Vom Richtplatz zur Parkanlage
Seit 1963 betreiben die Waldburgers im von der Bürgergemeinde Chur gepachteten
Maiensäss das vielgeliebte Restaurant Juchs, wo sich Wanderer und BikerInnen
auf knapp 1400 m ü. M. von den zurückgelegten Wegstrecken erholen. Für
Letztere ist die Fahrt hinauf zum Maiensäss an der westlichen Grenze des
Stadtterritoriums eine echte Herausforderung, die nach der Verköstigungsrast
mit einer rasanten Rückfahrt über die Forststrasse belohnt wird. Vorbei
an der Abzweigung hinauf nach Schönegg (auch das ein gepachtetes Maiensäss
im Besitz der Bürgergemeinde Chur), erreicht man schliesslich die Nähe
der Talsohle beim Kalkofen oberhalb Planggis. Ab 1834 war hier der Richtplatz
von Chur, der danach allerdings nur noch selten benutzt wurde. Die Verlegung
in die Abgeschiedenheit wird als Wechsel vom Ritual des Strafschauspiels
zur diskreteren und zunehmend subtilen Züchtigung bezeichnet. Das war
zuvor anders, als der Scharfrichter seine dunkle Arbeit noch am Fusse
des Pizoggels, auf dem Rosenhügel, verrichtete. 1789 zum Beispiel war
Franz Michel Natter vor dem Rathaus in Chur dem Scharfrichter übergeben
"und von demselben gebunden und durch die obere Reichsstras zur gewöhnlichen
Richtstätte (auf den Rosenhügel) geführt, alswo er entblösst und durch
das Schwert vom Leben zum Tod befördert werden soll - nach diesem soll
sein Haupt auf den Galgen genagelt, und sein Leib zur schaudernden Warnung
für jeden Bösewicht auf das Rad felochten, und alda gelassen werden".
Bis dem Rosenhügel sein grausames Image genommen wurde, dauerte es bis
1848. Auf Initiative des Botanikers Professor Alexander Moritzi wurde
der Galgenhügel in eine Parkanlage umgewandelt, die seither durch das
städtische Gartenbauamt gepflegt wird.

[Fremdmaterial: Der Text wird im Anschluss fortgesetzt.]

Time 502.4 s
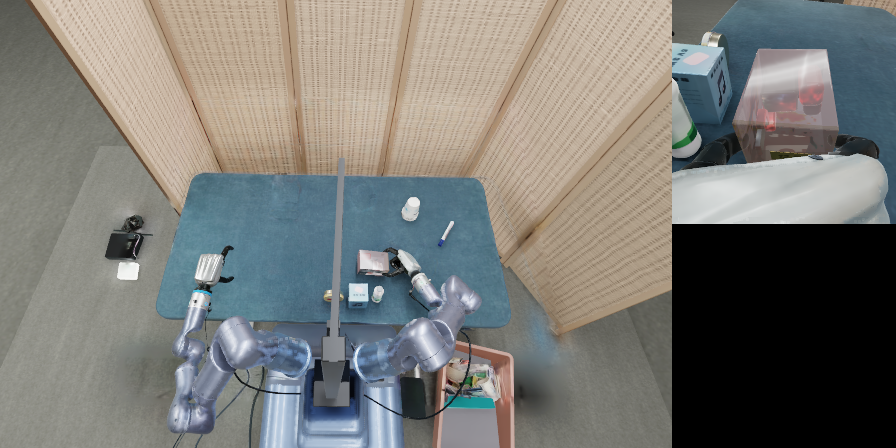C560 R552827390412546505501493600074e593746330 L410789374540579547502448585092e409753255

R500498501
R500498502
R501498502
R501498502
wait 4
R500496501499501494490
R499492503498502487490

Hinauf auf den Hügel führen idyllisch
angelegte Wege, gesäumt von Ruhebänken, und wo einst der Galgen stand
liegt heute ein künstlicher Weiher, in dem Goldfische und Bammeli ihre
Runden drehen.
"Unendliches" Wegnetz
Beim Restaurant Rosenhügel liegt der Ausgangspunkt für Wanderungen durch
das gesamte Pizoggel-Gebiet bis hinauf zu den Spundisköpfen, nach Schönegg
und Juchs. Diesem Umstand wurde schon 1885 gehuldigt. In einem Traktat
empfahl damals ein Doktor Killias seinen Ärztekollegen Chur als Übergangsstation
für "Winterkuranten" aus dem Hochgebirge zu proklamieren. Chur besitze
ein ausgedehntes Netz ebener oder sanft ansteigender, vollkommen staubfreier
Pfade in den schön bestandenen Waldungen der nächsten Umgebung. Jedermann
bekannt sei die windstille Lage der Waldwege im Gebiet des Pizoggels.

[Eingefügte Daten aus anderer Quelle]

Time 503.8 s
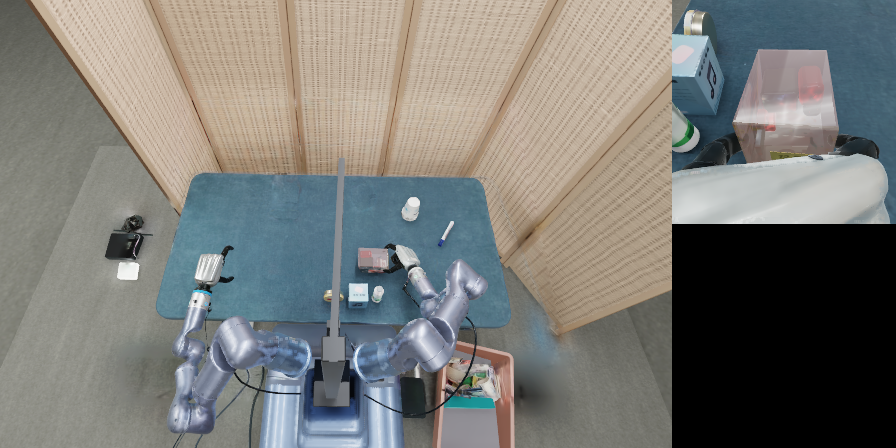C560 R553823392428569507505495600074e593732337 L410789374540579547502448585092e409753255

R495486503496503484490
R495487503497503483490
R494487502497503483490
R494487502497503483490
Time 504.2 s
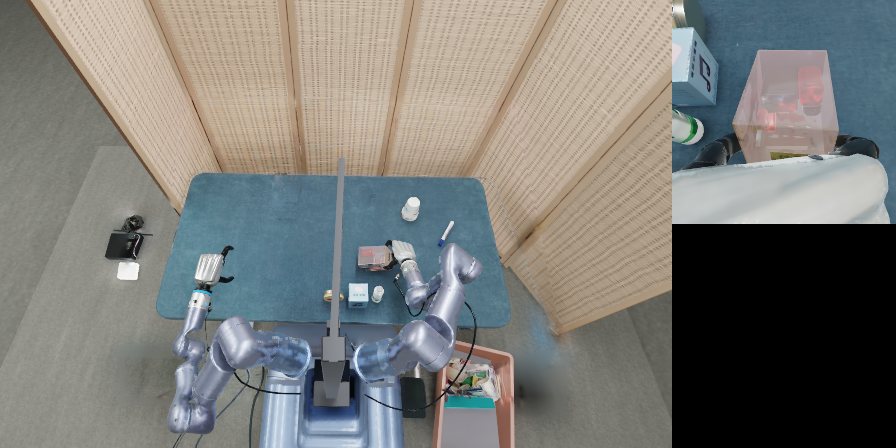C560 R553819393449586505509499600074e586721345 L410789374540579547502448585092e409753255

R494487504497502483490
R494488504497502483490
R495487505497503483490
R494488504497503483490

Mit Sicherheit waren diese damals aber nicht in so gehfreundlichem Zustand
wie heute. Wie für die Waldpflege sorgen auch dafür die Mannen der Forst-
und Alpverwaltung der Stadt Chur. Sie beschildern und unterhalten nicht
nur die offiziellen Wanderwege, sondern auch die steilen und beschwerlichen
bis hinauf nach Brambrüesch führenden Kehrpfade. Hoch über ihnen schwebt
seit 1957 die Brambrüeschbahn. Mit ihr lässt sich heute der Pizoggel bequem
und schnell erklimmen, um von oben her den Churer Hausberg genussreich
zu durchwandern. Doch aufgepasst: Damit man sich im Ungetüm nicht verheddert,
ist es ratsam, die Anweisungen des Forstamtes zu beachten. Regelmässig
wird der Zustand und die Begehbarkeit der verschiedenen Wanderwege im
städtischen Amtsblatt publiziert. So sind - aktuell - noch bis Ende Oktober
die Bergwege Brambrüesch über die Nesselböden nach Juchs und von Schönegg
nach Juchs gesperrt - Forstequipen sind in einem Grosseinsatz daran, das
"Fell des Mammuts" mit Sägen, Äxten und temporären Seilbahnen zu pflegen.